DISCOURSE: ART OR INCITEMENT?

Published July 23, 2017
‘Come Then, It’s Time to Come Back Home Now’, Imran Qureshi and Ayesha Khalid
‘Come Then, It’s Time to Come Back Home Now’, Imran Qureshi and Ayesha Khalid

Christian art in Europe has had a long-standing tradition of depicting Biblical narratives through paintings, frescoes and sculptures. What emerges from this vast repertoire of images is the fact that in their visual re-enactment and irrespective of the medium, many of them certainly do not appear to be for the faint-hearted. Gory episodes from the depiction of hell and Judgment Day to the Crucifixion of Christ to other Passion scenes featured heavily in art and their graphic depictions of blood, mutilation, torture and flaying are meant to evoke a multitude of emotions.

‘The face of Christ’ in Matthias Grunewald’s Isenheim altarpiece executed in the Renaissance is not a divine being bathed in a golden halo of divine light but an ordinary face of a man contorted in pain, his lips are bloodless while his mouth is parted. Yet our recognition of Christ in the hierarchy of figures is instantaneous. We know who he is and why he is important.

While this kind of art certainly served to reiterate belief and faith in religion, it was also exemplified by instilling, on a collective level, a combination of fear and guilt in people. Looking at such scenes was like a visual confrontation — an electric shock to the conscience, a visual reminder that would serve to constantly induce people to condemn injustice and tragedy whilst instilling piety. This was art in the service of religion.

Contemporary art has pushed boundaries as paintings no longer have to depict exact visual representations of historical events

However, when religion and society in the West began to part ways the artist was no longer content to remain a narrator but became a more active commentator/participant when it came to establishing a relationship with his viewer. Spanish painter and printmaker Francisco Goya’s etchings and aquatints titled ‘The Disasters of War’ demonstrated this stance in the most compelling manner.
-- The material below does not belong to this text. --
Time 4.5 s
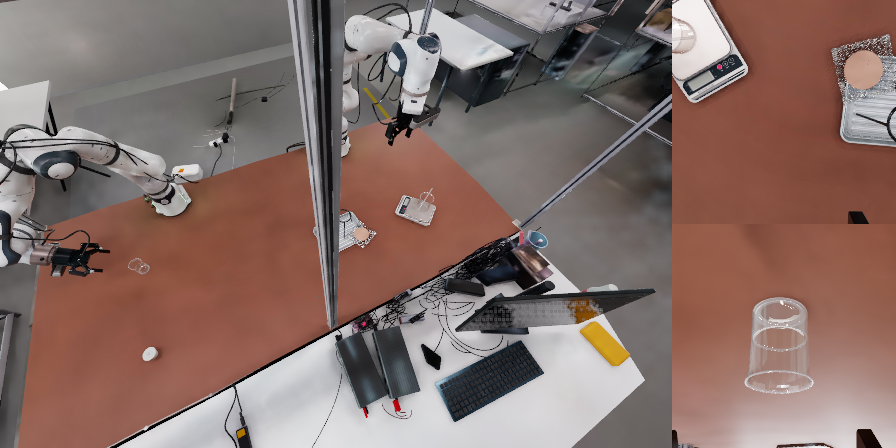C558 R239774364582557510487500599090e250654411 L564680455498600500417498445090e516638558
The series showed the atrocities of war inflicted upon people during the Napoleonic occupation of Spain. Violent and steeped in despair the scenes of anarchy, torture and bodily mutilation serve as a reminder for the human capacity to inflict violence upon itself.

Starkly lit, raw and without colour, these detached depictions of headless and dismembered bodies were the antithesis of history painting. While their titles such as ‘I Saw It’ and ‘This Is How It Happened’ assert Goya’s individual outrage it also taps into and confronts our morbid curiosity about violence. There are no prophets and saints to move us or direct us towards a higher meaning; the gloves are off and instead of riding the coattails of religion and hiding behind piety we are confronted by our morbid curiosity and a simultaneous repulsion of violence. We are fearful and ashamed as we witness the desecration of nameless people we do not know and never will but it is Goya’s moral outrage and self-righteousness implicit in phrases such as ‘I Saw It’ that absolves us of the guilt of staring shamelessly.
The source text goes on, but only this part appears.